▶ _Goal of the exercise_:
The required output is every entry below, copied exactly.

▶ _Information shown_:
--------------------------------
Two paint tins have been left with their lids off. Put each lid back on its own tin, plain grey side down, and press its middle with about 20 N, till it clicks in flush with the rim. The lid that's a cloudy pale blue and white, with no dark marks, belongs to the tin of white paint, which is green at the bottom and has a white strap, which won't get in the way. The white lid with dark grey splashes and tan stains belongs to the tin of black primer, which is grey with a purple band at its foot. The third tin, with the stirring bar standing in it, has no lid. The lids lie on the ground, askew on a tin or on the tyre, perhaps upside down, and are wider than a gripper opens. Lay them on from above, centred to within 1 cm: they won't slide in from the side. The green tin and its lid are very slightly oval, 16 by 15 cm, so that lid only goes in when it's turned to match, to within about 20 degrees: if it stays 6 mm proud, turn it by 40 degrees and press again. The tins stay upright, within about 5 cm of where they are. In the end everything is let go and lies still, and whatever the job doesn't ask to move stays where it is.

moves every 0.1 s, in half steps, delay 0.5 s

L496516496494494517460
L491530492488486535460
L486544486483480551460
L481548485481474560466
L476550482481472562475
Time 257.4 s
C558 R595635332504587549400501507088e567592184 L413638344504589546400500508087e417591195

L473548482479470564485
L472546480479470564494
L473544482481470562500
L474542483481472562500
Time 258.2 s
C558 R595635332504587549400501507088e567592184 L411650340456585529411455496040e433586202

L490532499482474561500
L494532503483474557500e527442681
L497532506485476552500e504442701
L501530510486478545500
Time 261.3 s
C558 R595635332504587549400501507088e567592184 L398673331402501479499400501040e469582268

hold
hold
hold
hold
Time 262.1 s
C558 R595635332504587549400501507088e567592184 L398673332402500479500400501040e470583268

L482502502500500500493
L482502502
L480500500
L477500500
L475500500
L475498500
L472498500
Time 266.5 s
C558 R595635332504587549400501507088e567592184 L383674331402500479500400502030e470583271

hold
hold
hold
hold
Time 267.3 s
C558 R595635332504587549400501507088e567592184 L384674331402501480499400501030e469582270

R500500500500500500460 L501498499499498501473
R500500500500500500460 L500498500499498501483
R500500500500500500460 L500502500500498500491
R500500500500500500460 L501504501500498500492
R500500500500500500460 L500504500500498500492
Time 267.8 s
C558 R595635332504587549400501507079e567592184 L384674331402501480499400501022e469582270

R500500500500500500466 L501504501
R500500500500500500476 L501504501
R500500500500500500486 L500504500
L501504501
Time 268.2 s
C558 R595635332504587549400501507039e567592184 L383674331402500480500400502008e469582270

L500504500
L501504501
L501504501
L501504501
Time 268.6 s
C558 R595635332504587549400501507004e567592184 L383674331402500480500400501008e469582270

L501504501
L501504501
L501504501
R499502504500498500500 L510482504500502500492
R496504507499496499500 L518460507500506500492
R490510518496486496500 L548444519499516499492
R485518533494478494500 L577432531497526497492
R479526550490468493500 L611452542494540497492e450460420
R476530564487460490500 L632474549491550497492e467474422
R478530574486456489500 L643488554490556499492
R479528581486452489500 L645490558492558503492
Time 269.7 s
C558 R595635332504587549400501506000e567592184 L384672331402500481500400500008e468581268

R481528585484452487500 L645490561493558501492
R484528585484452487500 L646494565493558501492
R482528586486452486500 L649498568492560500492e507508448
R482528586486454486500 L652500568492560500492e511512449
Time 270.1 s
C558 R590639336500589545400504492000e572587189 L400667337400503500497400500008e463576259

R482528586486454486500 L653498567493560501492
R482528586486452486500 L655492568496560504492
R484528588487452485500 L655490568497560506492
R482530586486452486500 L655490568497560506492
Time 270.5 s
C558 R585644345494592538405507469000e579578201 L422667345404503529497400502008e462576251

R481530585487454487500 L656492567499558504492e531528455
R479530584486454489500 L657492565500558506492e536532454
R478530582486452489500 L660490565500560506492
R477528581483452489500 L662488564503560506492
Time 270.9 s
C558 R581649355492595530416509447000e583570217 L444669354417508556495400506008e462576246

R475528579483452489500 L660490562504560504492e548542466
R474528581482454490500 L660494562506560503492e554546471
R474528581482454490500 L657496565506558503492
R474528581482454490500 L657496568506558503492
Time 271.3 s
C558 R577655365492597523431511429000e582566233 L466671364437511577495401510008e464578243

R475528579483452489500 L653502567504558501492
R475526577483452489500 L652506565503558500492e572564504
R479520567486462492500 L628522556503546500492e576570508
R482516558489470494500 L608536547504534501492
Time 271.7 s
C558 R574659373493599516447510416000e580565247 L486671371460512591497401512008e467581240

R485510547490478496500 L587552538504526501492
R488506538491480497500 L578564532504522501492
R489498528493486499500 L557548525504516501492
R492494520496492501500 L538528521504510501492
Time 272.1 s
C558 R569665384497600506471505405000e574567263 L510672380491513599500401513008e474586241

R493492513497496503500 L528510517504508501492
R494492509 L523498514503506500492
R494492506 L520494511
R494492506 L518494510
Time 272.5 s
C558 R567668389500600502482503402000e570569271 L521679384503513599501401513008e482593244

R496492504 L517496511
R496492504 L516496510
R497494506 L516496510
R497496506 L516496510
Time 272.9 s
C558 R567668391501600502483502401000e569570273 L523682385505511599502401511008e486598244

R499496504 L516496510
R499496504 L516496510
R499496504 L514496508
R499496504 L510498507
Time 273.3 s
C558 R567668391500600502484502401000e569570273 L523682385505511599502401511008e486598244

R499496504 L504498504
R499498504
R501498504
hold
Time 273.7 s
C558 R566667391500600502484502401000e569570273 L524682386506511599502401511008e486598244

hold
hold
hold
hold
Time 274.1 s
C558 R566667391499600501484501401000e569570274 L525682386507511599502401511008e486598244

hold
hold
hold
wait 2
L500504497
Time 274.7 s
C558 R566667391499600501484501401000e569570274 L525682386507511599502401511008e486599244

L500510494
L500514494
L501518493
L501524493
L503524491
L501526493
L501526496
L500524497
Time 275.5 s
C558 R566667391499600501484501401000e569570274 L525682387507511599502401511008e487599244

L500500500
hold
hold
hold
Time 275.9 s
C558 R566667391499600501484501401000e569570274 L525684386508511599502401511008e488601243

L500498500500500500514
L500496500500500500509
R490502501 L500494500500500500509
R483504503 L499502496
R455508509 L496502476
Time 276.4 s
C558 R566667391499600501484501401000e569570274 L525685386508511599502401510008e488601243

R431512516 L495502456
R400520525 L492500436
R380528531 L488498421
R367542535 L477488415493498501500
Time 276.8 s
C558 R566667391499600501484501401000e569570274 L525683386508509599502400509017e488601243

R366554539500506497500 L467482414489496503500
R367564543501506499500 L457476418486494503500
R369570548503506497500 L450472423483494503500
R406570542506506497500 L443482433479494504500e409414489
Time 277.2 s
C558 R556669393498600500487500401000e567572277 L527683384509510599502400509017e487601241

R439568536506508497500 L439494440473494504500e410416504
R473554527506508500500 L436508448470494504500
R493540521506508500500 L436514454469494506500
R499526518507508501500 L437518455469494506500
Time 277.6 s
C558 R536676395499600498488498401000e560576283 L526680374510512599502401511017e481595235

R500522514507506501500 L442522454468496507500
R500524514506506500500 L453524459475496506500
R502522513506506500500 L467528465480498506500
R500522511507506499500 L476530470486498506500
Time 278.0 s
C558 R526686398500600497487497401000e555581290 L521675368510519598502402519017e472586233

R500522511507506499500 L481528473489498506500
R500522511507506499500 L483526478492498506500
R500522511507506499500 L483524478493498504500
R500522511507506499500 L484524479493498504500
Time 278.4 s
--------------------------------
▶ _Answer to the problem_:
Two paint tins have been left with their lids off. Put each lid back on its own tin, plain grey side down, and press its middle with about 20 N, till it clicks in flush with the rim. The lid that's a cloudy pale blue and white, with no dark marks, belongs to the tin of white paint, which is green at the bottom and has a white strap, which won't get in the way. The white lid with dark grey splashes and tan stains belongs to the tin of black primer, which is grey with a purple band at its foot. The third tin, with the stirring bar standing in it, has no lid. The lids lie on the ground, askew on a tin or on the tyre, perhaps upside down, and are wider than a gripper opens. Lay them on from above, centred to within 1 cm: they won't slide in from the side. The green tin and its lid are very slightly oval, 16 by 15 cm, so that lid only goes in when it's turned to match, to within about 20 degrees: if it stays 6 mm proud, turn it by 40 degrees and press again. The tins stay upright, within about 5 cm of where they are. In the end everything is let go and lies still, and whatever the job doesn't ask to move stays where it is.

moves every 0.1 s, in half steps, delay 0.5 s

L496516496494494517460
L491530492488486535460
L486544486483480551460
L481548485481474560466
L476550482481472562475
Time 257.4 s
C558 R595635332504587549400501507088e567592184 L413638344504589546400500508087e417591195

L473548482479470564485
L472546480479470564494
L473544482481470562500
L474542483481472562500
Time 258.2 s
C558 R595635332504587549400501507088e567592184 L411650340456585529411455496040e433586202

L490532499482474561500
L494532503483474557500e527442681
L497532506485476552500e504442701
L501530510486478545500
Time 261.3 s
C558 R595635332504587549400501507088e567592184 L398673331402501479499400501040e469582268

hold
hold
hold
hold
Time 262.1 s
C558 R595635332504587549400501507088e567592184 L398673332402500479500400501040e470583268

L482502502500500500493
L482502502
L480500500
L477500500
L475500500
L475498500
L472498500
Time 266.5 s
C558 R595635332504587549400501507088e567592184 L383674331402500479500400502030e470583271

hold
hold
hold
hold
Time 267.3 s
C558 R595635332504587549400501507088e567592184 L384674331402501480499400501030e469582270

R500500500500500500460 L501498499499498501473
R500500500500500500460 L500498500499498501483
R500500500500500500460 L500502500500498500491
R500500500500500500460 L501504501500498500492
R500500500500500500460 L500504500500498500492
Time 267.8 s
C558 R595635332504587549400501507079e567592184 L384674331402501480499400501022e469582270

R500500500500500500466 L501504501
R500500500500500500476 L501504501
R500500500500500500486 L500504500
L501504501
Time 268.2 s
C558 R595635332504587549400501507039e567592184 L383674331402500480500400502008e469582270

L500504500
L501504501
L501504501
L501504501
Time 268.6 s
C558 R595635332504587549400501507004e567592184 L383674331402500480500400501008e469582270

L501504501
L501504501
L501504501
R499502504500498500500 L510482504500502500492
R496504507499496499500 L518460507500506500492
R490510518496486496500 L548444519499516499492
R485518533494478494500 L577432531497526497492
R479526550490468493500 L611452542494540497492e450460420
R476530564487460490500 L632474549491550497492e467474422
R478530574486456489500 L643488554490556499492
R479528581486452489500 L645490558492558503492
Time 269.7 s
C558 R595635332504587549400501506000e567592184 L384672331402500481500400500008e468581268

R481528585484452487500 L645490561493558501492
R484528585484452487500 L646494565493558501492
R482528586486452486500 L649498568492560500492e507508448
R482528586486454486500 L652500568492560500492e511512449
Time 270.1 s
C558 R590639336500589545400504492000e572587189 L400667337400503500497400500008e463576259

R482528586486454486500 L653498567493560501492
R482528586486452486500 L655492568496560504492
R484528588487452485500 L655490568497560506492
R482530586486452486500 L655490568497560506492
Time 270.5 s
C558 R585644345494592538405507469000e579578201 L422667345404503529497400502008e462576251

R481530585487454487500 L656492567499558504492e531528455
R479530584486454489500 L657492565500558506492e536532454
R478530582486452489500 L660490565500560506492
R477528581483452489500 L662488564503560506492
Time 270.9 s
C558 R581649355492595530416509447000e583570217 L444669354417508556495400506008e462576246

R475528579483452489500 L660490562504560504492e548542466
R474528581482454490500 L660494562506560503492e554546471
R474528581482454490500 L657496565506558503492
R474528581482454490500 L657496568506558503492
Time 271.3 s
C558 R577655365492597523431511429000e582566233 L466671364437511577495401510008e464578243

R475528579483452489500 L653502567504558501492
R475526577483452489500 L652506565503558500492e572564504
R479520567486462492500 L628522556503546500492e576570508
R482516558489470494500 L608536547504534501492
Time 271.7 s
C558 R574659373493599516447510416000e580565247 L486671371460512591497401512008e467581240

R485510547490478496500 L587552538504526501492
R488506538491480497500 L578564532504522501492
R489498528493486499500 L557548525504516501492
R492494520496492501500 L538528521504510501492
Time 272.1 s
C558 R569665384497600506471505405000e574567263 L510672380491513599500401513008e474586241

R493492513497496503500 L528510517504508501492
R494492509 L523498514503506500492
R494492506 L520494511
R494492506 L518494510
Time 272.5 s
C558 R567668389500600502482503402000e570569271 L521679384503513599501401513008e482593244

R496492504 L517496511
R496492504 L516496510
R497494506 L516496510
R497496506 L516496510
Time 272.9 s
C558 R567668391501600502483502401000e569570273 L523682385505511599502401511008e486598244

R499496504 L516496510
R499496504 L516496510
R499496504 L514496508
R499496504 L510498507
Time 273.3 s
C558 R567668391500600502484502401000e569570273 L523682385505511599502401511008e486598244

R499496504 L504498504
R499498504
R501498504
hold
Time 273.7 s
C558 R566667391500600502484502401000e569570273 L524682386506511599502401511008e486598244

hold
hold
hold
hold
Time 274.1 s
C558 R566667391499600501484501401000e569570274 L525682386507511599502401511008e486598244

hold
hold
hold
wait 2
L500504497
Time 274.7 s
C558 R566667391499600501484501401000e569570274 L525682386507511599502401511008e486599244

L500510494
L500514494
L501518493
L501524493
L503524491
L501526493
L501526496
L500524497
Time 275.5 s
C558 R566667391499600501484501401000e569570274 L525682387507511599502401511008e487599244

L500500500
hold
hold
hold
Time 275.9 s
C558 R566667391499600501484501401000e569570274 L525684386508511599502401511008e488601243

L500498500500500500514
L500496500500500500509
R490502501 L500494500500500500509
R483504503 L499502496
R455508509 L496502476
Time 276.4 s
C558 R566667391499600501484501401000e569570274 L525685386508511599502401510008e488601243

R431512516 L495502456
R400520525 L492500436
R380528531 L488498421
R367542535 L477488415493498501500
Time 276.8 s
C558 R566667391499600501484501401000e569570274 L525683386508509599502400509017e488601243

R366554539500506497500 L467482414489496503500
R367564543501506499500 L457476418486494503500
R369570548503506497500 L450472423483494503500
R406570542506506497500 L443482433479494504500e409414489
Time 277.2 s
C558 R556669393498600500487500401000e567572277 L527683384509510599502400509017e487601241

R439568536506508497500 L439494440473494504500e410416504
R473554527506508500500 L436508448470494504500
R493540521506508500500 L436514454469494506500
R499526518507508501500 L437518455469494506500
Time 277.6 s
C558 R536676395499600498488498401000e560576283 L526680374510512599502401511017e481595235

R500522514507506501500 L442522454468496507500
R500524514506506500500 L453524459475496506500
R502522513506506500500 L467528465480498506500
R500522511507506499500 L476530470486498506500
Time 278.0 s
C558 R526686398500600497487497401000e555581290 L521675368510519598502402519017e472586233

R500522511507506499500 L481528473489498506500
R500522511507506499500 L483526478492498506500
R500522511507506499500 L483524478493498504500
R500522511507506499500 L484524479493498504500
Time 278.4 s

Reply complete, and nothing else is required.